In a country where religion plays a large part in public life, followers of traditional beliefs, known generally as aliran kepercayaan, hope the ruling will finally end decades of unofficial discrimination that makes it difficult for them to get permits to open gathering places, obtain marriage licenses and get access to public services like health care and education. It also complicates efforts by those believers to get military, police or civil service jobs, or even burial plots in cemeteries.
There are hundreds of different forms of aliran kepercayaan spread across the vast Indonesian archipelago. In Java, the most populous island, it is often a mix of animist, Hindu-Buddhist and Islamic beliefs.
Forms of kepercayaan can include certain periodic religious observances, such as communal meals or acts that could be compared to Muslim men praying together on Fridays or Sunday Christian services. These may include ritual offerings to appease spirits, even though the practitioners could also be registered as Muslims, Catholics, Buddhists or one of the other recognized religions.

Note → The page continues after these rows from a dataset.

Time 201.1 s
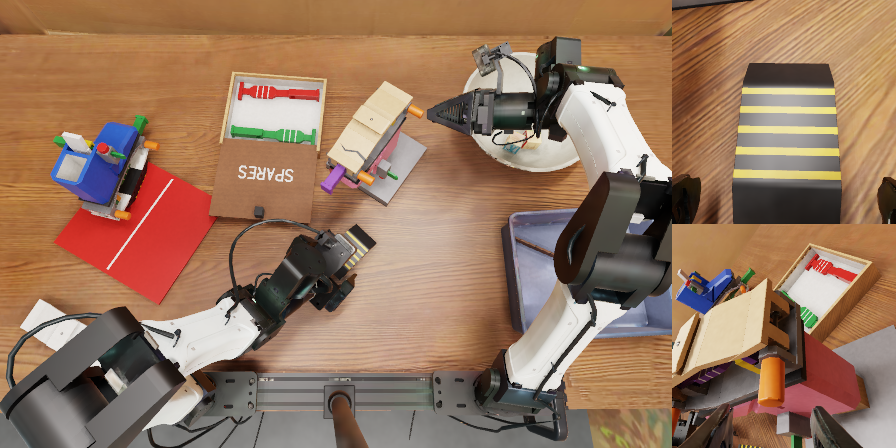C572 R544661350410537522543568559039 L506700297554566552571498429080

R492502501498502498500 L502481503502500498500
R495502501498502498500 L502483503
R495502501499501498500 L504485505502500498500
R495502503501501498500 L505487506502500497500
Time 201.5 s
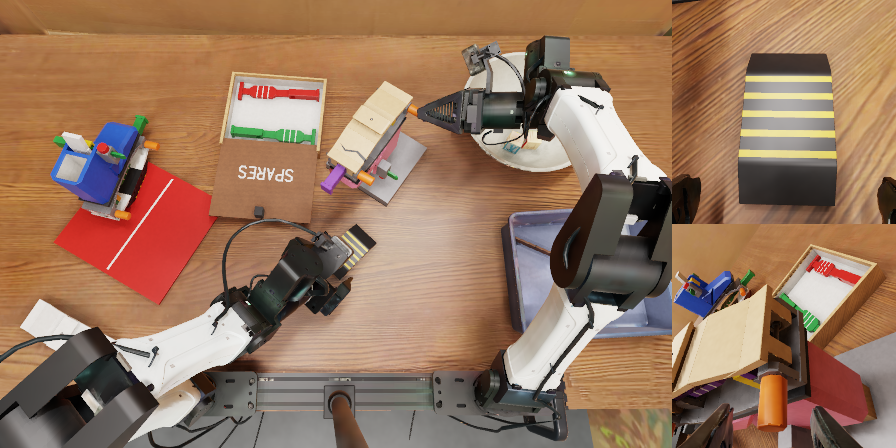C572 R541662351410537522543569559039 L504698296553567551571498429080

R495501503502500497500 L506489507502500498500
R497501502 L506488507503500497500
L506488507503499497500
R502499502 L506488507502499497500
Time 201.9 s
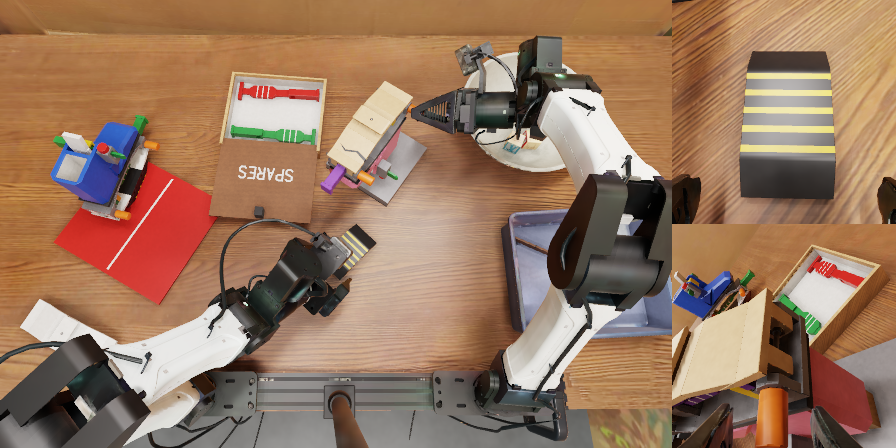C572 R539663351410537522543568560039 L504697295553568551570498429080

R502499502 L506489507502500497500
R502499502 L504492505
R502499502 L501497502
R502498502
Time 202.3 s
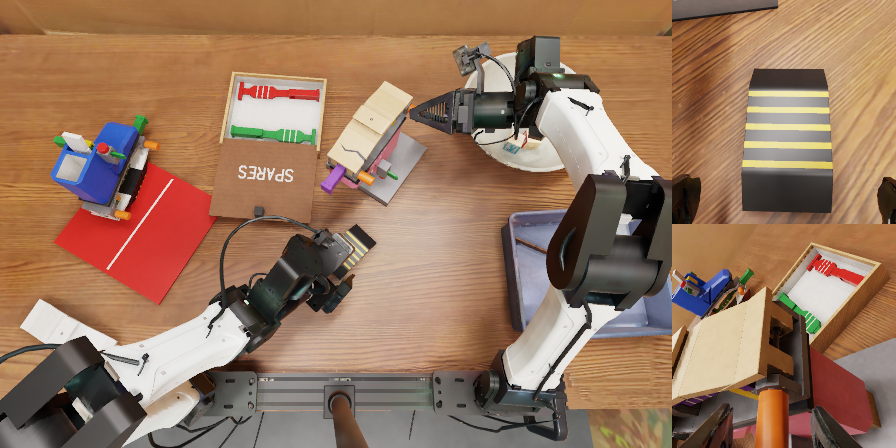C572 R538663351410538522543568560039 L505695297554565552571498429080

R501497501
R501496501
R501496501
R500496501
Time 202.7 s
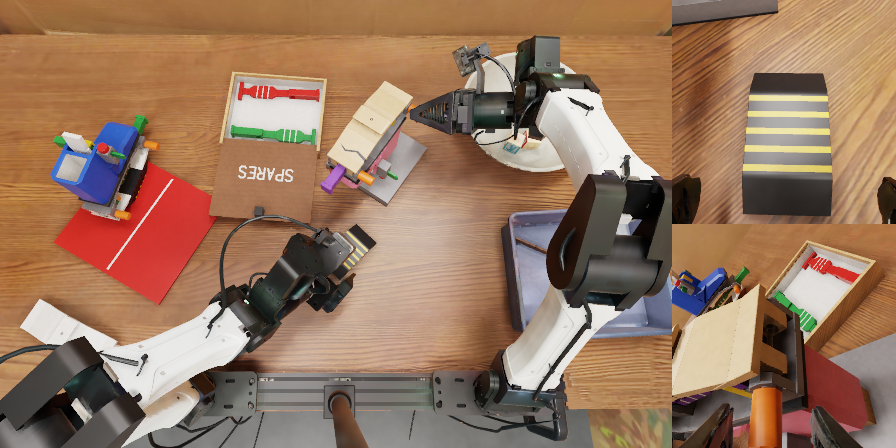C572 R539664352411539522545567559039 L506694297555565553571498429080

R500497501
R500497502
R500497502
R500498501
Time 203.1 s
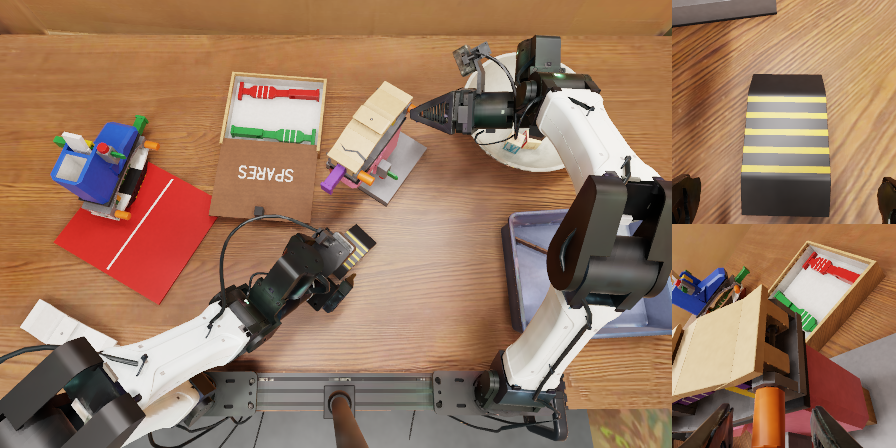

It is estimated that at least 20 million of Indonesia’s 260 million people practice local traditional beliefs, but the numbers could be much higher, according to analysts, as some are also followers of Islam, Christianity and other major religions.
“We’ll keep fighting for equality; we have equality, legally speaking, but in reality we don’t,” said Endang Retno Lastani, an elder with one Java-based group, whose national identity card is blank in the religious affiliation section.
“Our belief is the unity of God and people, just like other religions,” he said. “So what’s wrong with that?”